Le Palais épiscopal est presque détruit et ne fournit pas un seul appartement logeable. Les voûtes ont été pillées. La maison des Récollets et celle des Jésuites sont à peu près dans la même situation : Les Anglais y ont cependant fait quelques réparations pour y loger des troupes. Ils se sont emparés des maisons de la ville les moins endommagées. Ils chassent même de chez eux tous les jours les bourgeois qui, à force d’argent, ont fait raccommoder quelques appartements, ou les mettent si à l’étroit par le nombre de soldats qu’ils y logent, que presque tous sont obligés d’abandonner cette ville malheureuse ; et ils le font d’autant plus volontiers que les Anglais ne veulent rien vendre que pour de l’argent monnayé ; et l’on sait que la monnaie du pays n’est qu’en papier (note de notre site Web : c’est-à-dire en billets, ordonnances, lettres de change).
Les prêtres du Séminaire, les chanoines, les Jésuites, sont dispersés dans le peu de pays qui n’est point encore sous la domination anglaise. Les particuliers de la ville sont sans bois pour leur hivernement, sans pain, sans farine, sans viande, et ne vivent que du peu de biscuit et de lard que le soldat anglais leur vend de sa ration. Telle est l’extrémité où sont réduits les meilleurs bourgeois ; on put facilement juger par là de la misère du peuple et des pauvres.
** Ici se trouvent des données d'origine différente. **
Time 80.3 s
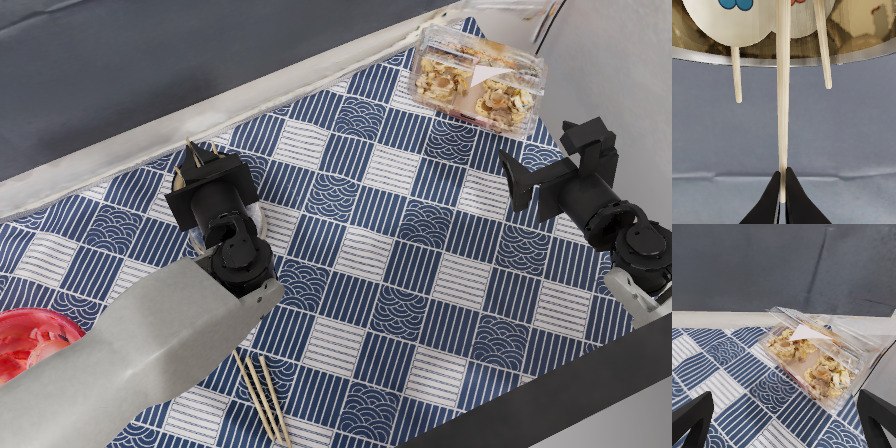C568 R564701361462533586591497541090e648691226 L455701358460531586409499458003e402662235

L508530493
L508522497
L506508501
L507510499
De 1759 à 1763, la ville de Québec est occupée militairement et c’est la garnison britannique qui occupe la ville dévastée. Tous ceux qui avaient quitté leurs maisons ne peuvent y revenir, parce que le commandant des troupes d’occupation Murray doit d’abord assurer le ravitaillement en vivres et en bois de chauffage. Il s’attaque aussi au problème de l’inflation causée par la forte demande durant la guerre. Murray s’acquitte de sa charge en démontrant beaucoup de sympathie pour les Canadiens qu’i veut gagner à leur nouveau souverain.
Dans le sillage des militaires, la ville de Québec voit débarquer ses premiers contingents de civils d’origine écossaise, anglaise et irlandaise. Avant la signature du traité de Paris, la plupart d’entre eux sont des marchands de la Nouvelle-Angleterre. Murray méprise ces aventuriers.
Malgré les nombreuses destructions et l’influence des Britanniques dans l’architecture de la ville au XIXe siècle, l’héritage de la Nouvelle-France ne disparaitra pas complètement de la capitale. Inscrit dans ses pierres, ses rues et ses places, le souvenir de cette époque glorifiée nourrira longtemps l’esprit des générations de politiciens qui siégeront à Québec, berceau de la civilisation française en Amérique.
Su haut de son promontoire, dominant la côte de la Montage et la basse ville, le palais de l’évêque n’échappa point aux bombardements des troupes britanniques qui l’endommagèrent. Au lendemain de la Conquête, l’évêque se réfugiera au Séminaire.

Québec taken. Cette gravure de Richard Short nous révèle la détresse qui accablait la ville bombardée et ses habitants. Quebec Taken. Cette médaille a été frappée à Londres en 1759 pour commémorer la capitulation de la ville de Québec.

Église brûlée. L’église de la basse ville est entièrement détruite ; celle des Récollets, des Jésuites et du Séminaire sont hors d’état de servir… (extrait de la lettre de Monseigneur de Pontbriand décrivant la situation à Québec après les bombardements de l’été 1759. Gravure de Richard Short, 1760.